The thermodynamic efficiency of the Otto cycle is known; it’s a function of the working fluid (in this case a mixture of gasoline and air) and the compression ratio of the engine, and its upper limit is defined by the detonation temperature of the fuel (think anti-knock, octane rating).  In the case of modern gasoline engines, it’s about 47%.  This means that if you’re burning gasoline, you give up 18 kWh/gal “when you drive it off the showroom floor.”  Add to that mechanical losses and imperfect assumptions and you take off another (say) 22-23%, which puts the gas-tank-to-flywheel efficiency of the well-tuned engine at a practical maximum of about 36%. In the case of the Volt-style transmission-free hybrids in which the combustion engine drives a special purpose alternator, something close to that efficiency might be achievable.  Perhaps an optimistic assumption would be that 13 kWh of electric power can be harnessed from the combustion of a gallon of gasoline, where it can be stored into a battery and then run through copper windings and onto the pavement and into the winds on the open highway.

According to Chevy’s engineers, their car takes 25 kWh of electric power to go 100 miles, which comes out to 52 miles per gallon of gas at 36% efficiency.  In order to get the 230-mpg figure they must have assumed it drives 40 miles ( on a / free of ) charge and then another 12 miles at 52 mpg.  This bears resemblance to a hypothetical test in which the fuel consumption of a vehicle is measured over a 52-mile course. The interesting thing to note here is the bias in measuring gasoline consumption but ignoring electric grid power as “free.”  For me, the marginal cost of 25 kWh is about $3.50, compared to $6.50 for two gallons of gas, but if I were charging my car every day that would go up to $6-7, because Southern California Edison uses tiered pricing (which I heartily endorse).

As far as greenhouse gas emissions are concerned, it’s hard to do worse than coal.  If you get your grid power from a coal plant you’re putting out about 1 kg of CO2 per kWh.  US average is more like 0.62 kg/kWh; in California we’re down around 0.45 kg/kWh, due largely to the fact that we have no coal plants, plus we’ve got all that nuclear and hydro power.  The internal combustion engine, running at its “practical maximum” efficiency of 36%, comes in at around 0.86 kg/kWh.

So any move to plug-in vehicles is an improvement, as long as it’s coupled with a move away from coal.  That’s fortunate, because the people who love coal power are the same people who are unlikely to buy plug-in hybrids, so advocacy for these two things together won’t anger any additional people.
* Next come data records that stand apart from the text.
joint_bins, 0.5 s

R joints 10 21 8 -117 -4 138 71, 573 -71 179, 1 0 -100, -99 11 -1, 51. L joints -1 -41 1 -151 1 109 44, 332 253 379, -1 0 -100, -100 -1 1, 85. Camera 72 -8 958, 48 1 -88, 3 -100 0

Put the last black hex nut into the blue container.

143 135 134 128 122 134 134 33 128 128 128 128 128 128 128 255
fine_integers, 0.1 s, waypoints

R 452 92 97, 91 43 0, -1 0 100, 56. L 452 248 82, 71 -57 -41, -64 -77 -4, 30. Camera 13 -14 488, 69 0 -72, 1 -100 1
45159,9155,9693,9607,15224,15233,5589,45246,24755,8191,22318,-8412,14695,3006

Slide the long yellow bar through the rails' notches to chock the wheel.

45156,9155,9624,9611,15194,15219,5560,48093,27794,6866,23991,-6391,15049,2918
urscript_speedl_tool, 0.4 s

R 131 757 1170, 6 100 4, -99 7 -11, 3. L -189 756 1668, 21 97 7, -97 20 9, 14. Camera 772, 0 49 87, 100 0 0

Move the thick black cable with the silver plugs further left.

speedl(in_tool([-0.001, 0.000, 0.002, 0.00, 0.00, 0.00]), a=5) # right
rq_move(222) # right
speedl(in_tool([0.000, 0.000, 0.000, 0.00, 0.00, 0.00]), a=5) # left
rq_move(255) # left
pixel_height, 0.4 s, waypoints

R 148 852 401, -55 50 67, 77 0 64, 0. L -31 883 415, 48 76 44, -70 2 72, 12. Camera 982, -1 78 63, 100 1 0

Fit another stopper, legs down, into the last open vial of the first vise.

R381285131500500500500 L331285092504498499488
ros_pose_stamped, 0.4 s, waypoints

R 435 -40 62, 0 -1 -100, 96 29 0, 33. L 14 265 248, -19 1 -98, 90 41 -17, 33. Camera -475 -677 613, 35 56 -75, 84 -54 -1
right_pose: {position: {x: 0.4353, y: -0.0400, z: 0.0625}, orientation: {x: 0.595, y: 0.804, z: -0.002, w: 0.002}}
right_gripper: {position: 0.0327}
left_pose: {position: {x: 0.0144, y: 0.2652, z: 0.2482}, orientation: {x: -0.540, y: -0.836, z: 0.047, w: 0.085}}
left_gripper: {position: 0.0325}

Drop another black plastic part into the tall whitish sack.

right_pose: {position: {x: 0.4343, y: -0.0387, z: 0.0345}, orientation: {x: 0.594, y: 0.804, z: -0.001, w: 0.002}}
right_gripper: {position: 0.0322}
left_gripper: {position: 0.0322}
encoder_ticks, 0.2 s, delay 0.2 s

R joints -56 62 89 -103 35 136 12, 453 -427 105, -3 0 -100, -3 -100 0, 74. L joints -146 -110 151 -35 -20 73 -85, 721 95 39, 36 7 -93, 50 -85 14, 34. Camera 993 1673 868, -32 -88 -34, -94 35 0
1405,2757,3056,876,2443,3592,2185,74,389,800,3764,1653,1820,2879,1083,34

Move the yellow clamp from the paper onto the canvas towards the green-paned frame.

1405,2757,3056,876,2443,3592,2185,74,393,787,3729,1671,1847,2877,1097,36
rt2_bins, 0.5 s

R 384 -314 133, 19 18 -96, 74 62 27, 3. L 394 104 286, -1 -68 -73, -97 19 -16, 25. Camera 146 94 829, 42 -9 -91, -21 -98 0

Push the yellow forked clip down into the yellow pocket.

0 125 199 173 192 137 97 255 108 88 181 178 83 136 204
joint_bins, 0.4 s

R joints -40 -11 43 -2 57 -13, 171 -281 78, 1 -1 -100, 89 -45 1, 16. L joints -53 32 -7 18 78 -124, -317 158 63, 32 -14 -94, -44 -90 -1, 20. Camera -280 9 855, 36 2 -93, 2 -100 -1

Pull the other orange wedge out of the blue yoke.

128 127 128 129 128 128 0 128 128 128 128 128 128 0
The more interesting question surrounds the 25 kWh/100 miles figure.  What speed of travel does that represent? I wonder what theoretical lower bounds can be produced on the amount of energy required to move a car 100 miles?  Because the 13 kWh/gallon of gas applies to any power plant burning gas in a 4-stroke engine, the only way to improve energy efficiency is to reduce the energy needed to go the distance.  Or to run off the grid.

Pity how badly I botched this topic in my public discussion.  Frankly, I’m embarrassed.  The whole thing can’t go away fast enough.